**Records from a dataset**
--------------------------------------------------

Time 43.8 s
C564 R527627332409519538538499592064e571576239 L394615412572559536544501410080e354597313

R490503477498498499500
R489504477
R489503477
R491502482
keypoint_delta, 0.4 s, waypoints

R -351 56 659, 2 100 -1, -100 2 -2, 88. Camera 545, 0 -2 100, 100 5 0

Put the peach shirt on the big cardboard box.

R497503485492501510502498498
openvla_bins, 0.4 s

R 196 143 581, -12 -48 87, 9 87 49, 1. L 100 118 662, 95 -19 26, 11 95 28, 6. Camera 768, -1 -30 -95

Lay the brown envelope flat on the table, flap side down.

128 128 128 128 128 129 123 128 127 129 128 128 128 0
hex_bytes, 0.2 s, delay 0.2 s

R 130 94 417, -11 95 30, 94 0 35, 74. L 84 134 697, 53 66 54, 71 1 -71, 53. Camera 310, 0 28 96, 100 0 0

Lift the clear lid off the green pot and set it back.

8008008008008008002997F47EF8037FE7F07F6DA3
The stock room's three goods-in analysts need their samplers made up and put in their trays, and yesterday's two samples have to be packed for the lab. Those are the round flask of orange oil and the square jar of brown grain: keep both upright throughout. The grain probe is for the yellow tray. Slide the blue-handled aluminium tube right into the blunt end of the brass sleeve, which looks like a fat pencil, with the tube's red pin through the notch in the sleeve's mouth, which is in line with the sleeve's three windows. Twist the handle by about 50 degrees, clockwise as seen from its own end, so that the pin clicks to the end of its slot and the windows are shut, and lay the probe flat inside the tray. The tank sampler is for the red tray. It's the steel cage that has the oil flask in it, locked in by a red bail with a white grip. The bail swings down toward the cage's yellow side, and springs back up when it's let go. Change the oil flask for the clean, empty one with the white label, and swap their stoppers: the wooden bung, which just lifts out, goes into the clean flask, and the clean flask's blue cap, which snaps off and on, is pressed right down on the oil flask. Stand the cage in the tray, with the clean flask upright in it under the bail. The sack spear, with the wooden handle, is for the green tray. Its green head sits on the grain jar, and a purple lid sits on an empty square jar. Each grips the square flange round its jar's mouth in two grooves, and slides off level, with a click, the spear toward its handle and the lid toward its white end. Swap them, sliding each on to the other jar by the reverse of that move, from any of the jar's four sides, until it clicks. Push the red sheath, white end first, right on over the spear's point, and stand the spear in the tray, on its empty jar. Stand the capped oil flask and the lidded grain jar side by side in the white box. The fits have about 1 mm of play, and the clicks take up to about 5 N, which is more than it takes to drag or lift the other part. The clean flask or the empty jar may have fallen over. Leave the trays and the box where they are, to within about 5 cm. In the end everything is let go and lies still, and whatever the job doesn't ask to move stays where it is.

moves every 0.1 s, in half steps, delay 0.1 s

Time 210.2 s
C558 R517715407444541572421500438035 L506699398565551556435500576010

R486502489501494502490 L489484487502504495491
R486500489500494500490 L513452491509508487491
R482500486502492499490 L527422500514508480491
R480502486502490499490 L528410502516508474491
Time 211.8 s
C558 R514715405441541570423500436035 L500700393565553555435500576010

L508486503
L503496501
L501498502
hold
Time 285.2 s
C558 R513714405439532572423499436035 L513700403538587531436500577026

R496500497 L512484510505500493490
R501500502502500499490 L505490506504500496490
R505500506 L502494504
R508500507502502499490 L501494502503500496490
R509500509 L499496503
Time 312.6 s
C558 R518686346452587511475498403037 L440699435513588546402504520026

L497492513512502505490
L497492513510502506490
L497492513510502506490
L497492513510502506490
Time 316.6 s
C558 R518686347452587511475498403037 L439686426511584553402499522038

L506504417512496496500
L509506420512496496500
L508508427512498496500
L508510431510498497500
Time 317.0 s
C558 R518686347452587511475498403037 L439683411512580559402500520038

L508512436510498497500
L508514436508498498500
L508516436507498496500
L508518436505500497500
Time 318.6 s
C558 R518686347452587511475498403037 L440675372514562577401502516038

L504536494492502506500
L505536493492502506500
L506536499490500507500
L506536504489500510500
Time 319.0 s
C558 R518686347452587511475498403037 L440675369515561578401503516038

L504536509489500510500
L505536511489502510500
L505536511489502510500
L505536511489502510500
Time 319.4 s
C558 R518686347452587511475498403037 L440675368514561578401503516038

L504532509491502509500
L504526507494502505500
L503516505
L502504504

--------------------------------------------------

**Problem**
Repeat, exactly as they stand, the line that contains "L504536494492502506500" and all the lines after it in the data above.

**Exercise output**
L504536494492502506500
L505536493492502506500
L506536499490500507500
L506536504489500510500
Time 319.0 s
C558 R518686347452587511475498403037 L440675369515561578401503516038

L504536509489500510500
L505536511489502510500
L505536511489502510500
L505536511489502510500
Time 319.4 s
C558 R518686347452587511475498403037 L440675368514561578401503516038

L504532509491502509500
L504526507494502505500
L503516505
L502504504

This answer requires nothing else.